Incidentally, as an update, Matthew Canavan is now the new Leader of the Nationals Party (elected in March 2026). He has just launched his ‘Patriot’s Agenda for our National Economic Revival’ that promotes ‘energy abundance’. Notably, renewables are now in the energy mix, but he is still prioritising fossil fuels and nuclear energy, and doubling down on his celebration of Australia, and all things made in Australia so we can move from extraction to manufacturing. He is even calling for more Australian babies, so that Australia does not have to rely so much on migrants!
You show that climate scepticism is itself a populist claim, attacking scientific expertise as elitist. With Trump Presidency withdrawing from the Paris Agreement again, does “epistemological populism” now have a global wind at its back?
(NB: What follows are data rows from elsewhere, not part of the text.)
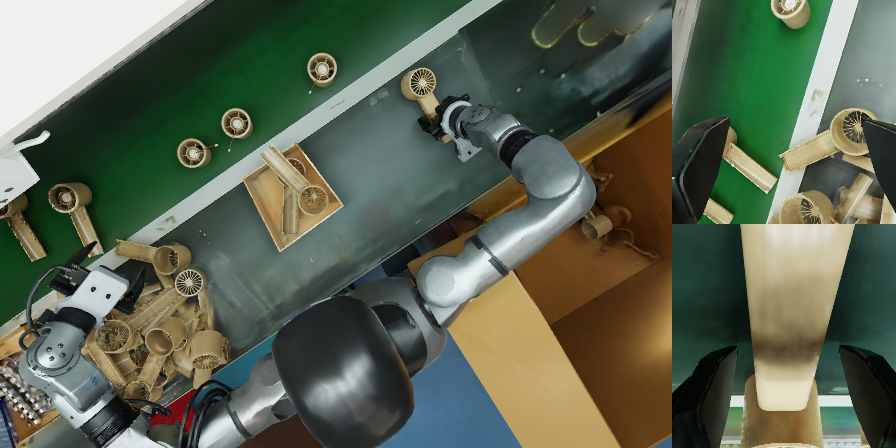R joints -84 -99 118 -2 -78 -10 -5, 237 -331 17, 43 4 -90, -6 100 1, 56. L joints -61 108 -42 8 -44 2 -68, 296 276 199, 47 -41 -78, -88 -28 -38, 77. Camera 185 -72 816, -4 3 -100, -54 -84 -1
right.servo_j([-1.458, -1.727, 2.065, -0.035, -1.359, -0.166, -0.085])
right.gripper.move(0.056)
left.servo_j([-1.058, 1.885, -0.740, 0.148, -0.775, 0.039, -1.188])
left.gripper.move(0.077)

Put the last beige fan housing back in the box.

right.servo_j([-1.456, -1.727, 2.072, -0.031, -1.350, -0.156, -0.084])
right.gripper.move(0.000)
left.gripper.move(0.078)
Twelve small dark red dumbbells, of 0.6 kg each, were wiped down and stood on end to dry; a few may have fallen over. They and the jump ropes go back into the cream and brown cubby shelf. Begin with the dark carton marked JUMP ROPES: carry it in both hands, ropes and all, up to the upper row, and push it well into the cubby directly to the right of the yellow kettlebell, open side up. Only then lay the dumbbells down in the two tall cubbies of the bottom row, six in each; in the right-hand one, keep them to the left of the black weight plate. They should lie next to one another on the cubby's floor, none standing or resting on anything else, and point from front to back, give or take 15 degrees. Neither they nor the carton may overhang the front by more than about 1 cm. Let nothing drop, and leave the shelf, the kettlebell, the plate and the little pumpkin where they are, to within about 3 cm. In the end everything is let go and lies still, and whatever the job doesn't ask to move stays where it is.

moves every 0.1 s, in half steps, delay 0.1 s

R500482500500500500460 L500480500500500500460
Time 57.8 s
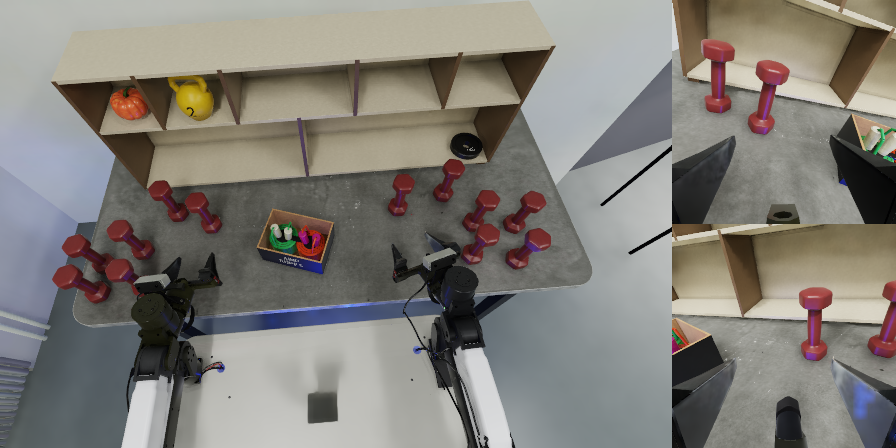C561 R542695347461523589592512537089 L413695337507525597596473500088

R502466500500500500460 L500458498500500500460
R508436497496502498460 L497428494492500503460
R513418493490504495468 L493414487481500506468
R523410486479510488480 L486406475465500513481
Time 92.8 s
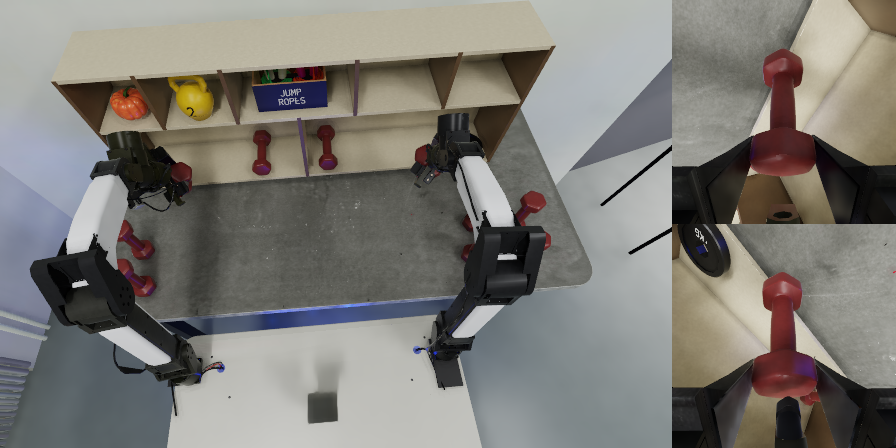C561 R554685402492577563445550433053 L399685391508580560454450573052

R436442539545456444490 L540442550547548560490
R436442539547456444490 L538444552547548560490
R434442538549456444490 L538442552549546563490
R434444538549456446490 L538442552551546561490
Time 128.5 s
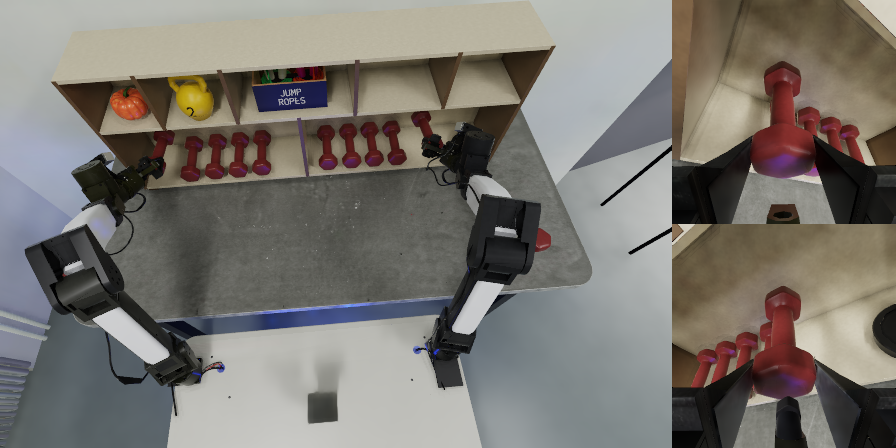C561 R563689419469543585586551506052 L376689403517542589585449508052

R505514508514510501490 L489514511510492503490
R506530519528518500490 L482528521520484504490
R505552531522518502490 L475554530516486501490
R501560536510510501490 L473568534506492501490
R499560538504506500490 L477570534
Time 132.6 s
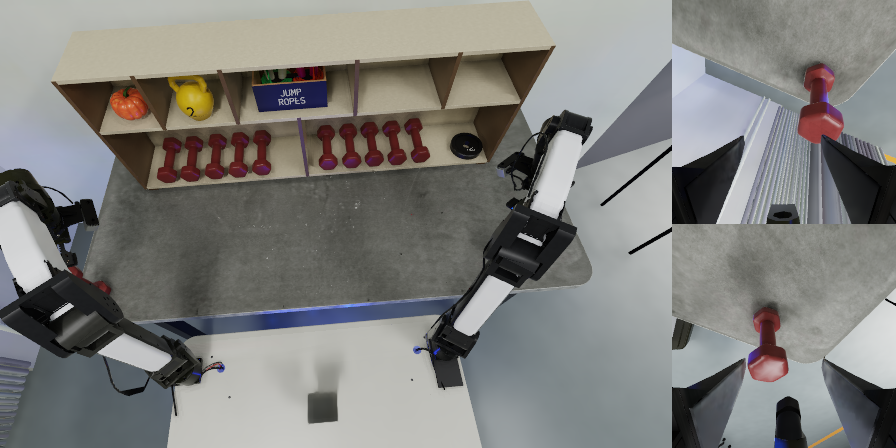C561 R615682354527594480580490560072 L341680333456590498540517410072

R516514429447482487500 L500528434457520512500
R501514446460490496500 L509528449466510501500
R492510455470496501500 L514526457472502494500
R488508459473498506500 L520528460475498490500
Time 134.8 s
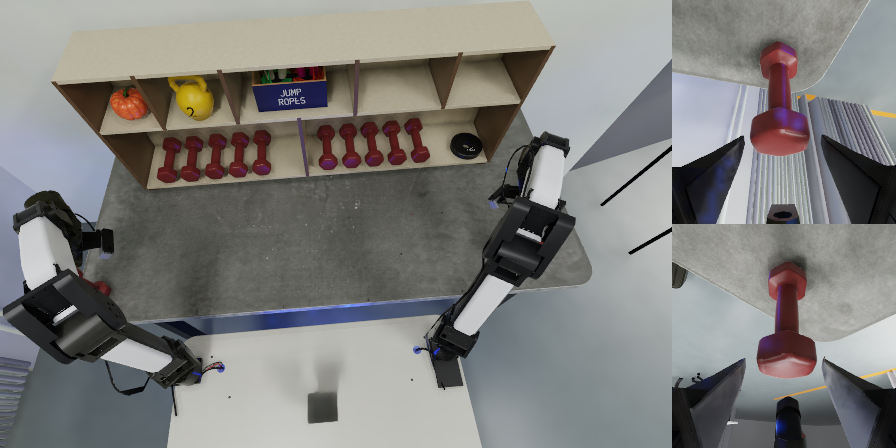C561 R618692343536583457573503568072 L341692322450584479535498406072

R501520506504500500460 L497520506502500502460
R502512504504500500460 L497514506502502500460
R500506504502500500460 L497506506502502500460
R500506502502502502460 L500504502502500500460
Epistemological populism entails valorising the common sense and ‘practical knowledge’ of the ‘people’ (in our case study, typically those who live and work in regional Australia in the mining and agricultural industries) against the knowledge claims of ‘dodgy climate scientists’ and other experts who cannot be trusted. This is a different strategy from cherry-picking contrarian science, which seeks to draw on the authority of science to undermine climate science. We found examples of both in our analysis, but the latter is more of a throw-back to early repertoires of climate scepticism.
Yet we also found more general populist claims that move beyond questioning climate scientists and expertise: that regional Australians (especially those working in or otherwise dependent on the fossil fuel industry) are the forgotten people and/or the sacrificial lambs of the energy transition, who are not properly recognised or represented in the parliament by self-serving and out-of-touch urban elites.
Both types of populist claims play to the highly technocratic nature of many climate policies, so both have ‘wind in their back’, as you put it, because they both garner their legitimacy by appealing to some kind of democratic failure or lacking (whether genuinely or disingenuously). By blending these populist claims with nationalism, the latter is given respectability.
Finally, what’s next? Are you publishing more on this topic?
Yes, and it is a continuation of the same larger project on ‘Right-wing populism and the political feasibility of climate policy’, led by Dr Håkon Sælen, CICERO, Oslo and funded by the Norwegian Research Council.
The next project, with Guri Bang and Ida Marie Støp Meland, takes the form of a cross-national and longitudinal study that compares the evolution of climate oppositional discourses in the legislature by conservative centre-right politicians in the USA and Australia over the period 2011-2025. We are interested in tracking and comparing the ‘ideological morphing’ of conservatism in its opposition to climate policy in each country. We are also exploring the idea of ‘variety of conservative-nationalist populism’ in states with significant fossil fuel dependencies and adversarial, two‑party‑dominant political systems.
Bio

Robyn Eckersley is Redmond Barry Distinguished Professor in Political Science at the University of Melbourne and a Fellow of the Academy of the Social Sciences in Australia. She has published widely in the fields of environmental political theory and International Relations, with a particular focus on ecological democracy, the greening of states, and the ethics, politics and governance of climate change. She received a Distinguished Scholar Award (Environmental Studies Section) at the International Studies Association Annual Convention in Toronto 2019.